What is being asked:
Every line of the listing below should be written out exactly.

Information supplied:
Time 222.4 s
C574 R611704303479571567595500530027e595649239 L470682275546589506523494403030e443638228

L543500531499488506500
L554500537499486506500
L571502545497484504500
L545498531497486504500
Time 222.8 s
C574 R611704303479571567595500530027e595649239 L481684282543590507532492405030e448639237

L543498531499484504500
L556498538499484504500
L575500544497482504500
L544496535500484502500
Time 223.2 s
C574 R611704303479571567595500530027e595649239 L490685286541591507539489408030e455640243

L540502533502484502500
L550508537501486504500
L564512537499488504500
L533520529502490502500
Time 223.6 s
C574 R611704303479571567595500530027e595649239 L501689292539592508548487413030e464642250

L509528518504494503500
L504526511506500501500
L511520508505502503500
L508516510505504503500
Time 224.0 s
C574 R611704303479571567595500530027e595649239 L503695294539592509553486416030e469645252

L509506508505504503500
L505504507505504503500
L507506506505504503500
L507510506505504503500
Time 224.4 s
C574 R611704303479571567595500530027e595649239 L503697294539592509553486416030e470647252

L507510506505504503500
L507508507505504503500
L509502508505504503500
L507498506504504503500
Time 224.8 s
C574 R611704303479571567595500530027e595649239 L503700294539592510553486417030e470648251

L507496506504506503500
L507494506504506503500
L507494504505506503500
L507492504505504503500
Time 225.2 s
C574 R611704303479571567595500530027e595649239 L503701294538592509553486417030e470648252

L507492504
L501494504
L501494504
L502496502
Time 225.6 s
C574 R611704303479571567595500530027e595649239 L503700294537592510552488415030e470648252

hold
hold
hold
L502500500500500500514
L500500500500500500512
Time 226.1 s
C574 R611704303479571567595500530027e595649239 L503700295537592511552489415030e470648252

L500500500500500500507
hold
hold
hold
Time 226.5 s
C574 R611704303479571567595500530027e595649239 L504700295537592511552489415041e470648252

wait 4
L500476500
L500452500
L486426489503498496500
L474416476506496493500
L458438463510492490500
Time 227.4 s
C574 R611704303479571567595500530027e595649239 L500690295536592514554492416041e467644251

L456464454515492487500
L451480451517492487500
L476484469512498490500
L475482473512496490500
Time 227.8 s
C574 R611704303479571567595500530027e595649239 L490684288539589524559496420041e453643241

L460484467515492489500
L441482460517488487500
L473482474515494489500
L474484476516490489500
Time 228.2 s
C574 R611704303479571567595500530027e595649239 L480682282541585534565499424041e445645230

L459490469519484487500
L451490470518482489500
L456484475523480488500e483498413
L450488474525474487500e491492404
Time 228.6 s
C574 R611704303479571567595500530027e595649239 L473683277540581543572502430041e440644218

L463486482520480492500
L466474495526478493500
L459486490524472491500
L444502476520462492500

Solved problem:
Time 222.4 s
C574 R611704303479571567595500530027e595649239 L470682275546589506523494403030e443638228

L543500531499488506500
L554500537499486506500
L571502545497484504500
L545498531497486504500
Time 222.8 s
C574 R611704303479571567595500530027e595649239 L481684282543590507532492405030e448639237

L543498531499484504500
L556498538499484504500
L575500544497482504500
L544496535500484502500
Time 223.2 s
C574 R611704303479571567595500530027e595649239 L490685286541591507539489408030e455640243

L540502533502484502500
L550508537501486504500
L564512537499488504500
L533520529502490502500
Time 223.6 s
C574 R611704303479571567595500530027e595649239 L501689292539592508548487413030e464642250

L509528518504494503500
L504526511506500501500
L511520508505502503500
L508516510505504503500
Time 224.0 s
C574 R611704303479571567595500530027e595649239 L503695294539592509553486416030e469645252

L509506508505504503500
L505504507505504503500
L507506506505504503500
L507510506505504503500
Time 224.4 s
C574 R611704303479571567595500530027e595649239 L503697294539592509553486416030e470647252

L507510506505504503500
L507508507505504503500
L509502508505504503500
L507498506504504503500
Time 224.8 s
C574 R611704303479571567595500530027e595649239 L503700294539592510553486417030e470648251

L507496506504506503500
L507494506504506503500
L507494504505506503500
L507492504505504503500
Time 225.2 s
C574 R611704303479571567595500530027e595649239 L503701294538592509553486417030e470648252

L507492504
L501494504
L501494504
L502496502
Time 225.6 s
C574 R611704303479571567595500530027e595649239 L503700294537592510552488415030e470648252

hold
hold
hold
L502500500500500500514
L500500500500500500512
Time 226.1 s
C574 R611704303479571567595500530027e595649239 L503700295537592511552489415030e470648252

L500500500500500500507
hold
hold
hold
Time 226.5 s
C574 R611704303479571567595500530027e595649239 L504700295537592511552489415041e470648252

wait 4
L500476500
L500452500
L486426489503498496500
L474416476506496493500
L458438463510492490500
Time 227.4 s
C574 R611704303479571567595500530027e595649239 L500690295536592514554492416041e467644251

L456464454515492487500
L451480451517492487500
L476484469512498490500
L475482473512496490500
Time 227.8 s
C574 R611704303479571567595500530027e595649239 L490684288539589524559496420041e453643241

L460484467515492489500
L441482460517488487500
L473482474515494489500
L474484476516490489500
Time 228.2 s
C574 R611704303479571567595500530027e595649239 L480682282541585534565499424041e445645230

L459490469519484487500
L451490470518482489500
L456484475523480488500e483498413
L450488474525474487500e491492404
Time 228.6 s
C574 R611704303479571567595500530027e595649239 L473683277540581543572502430041e440644218

L463486482520480492500
L466474495526478493500
L459486490524472491500
L444502476520462492500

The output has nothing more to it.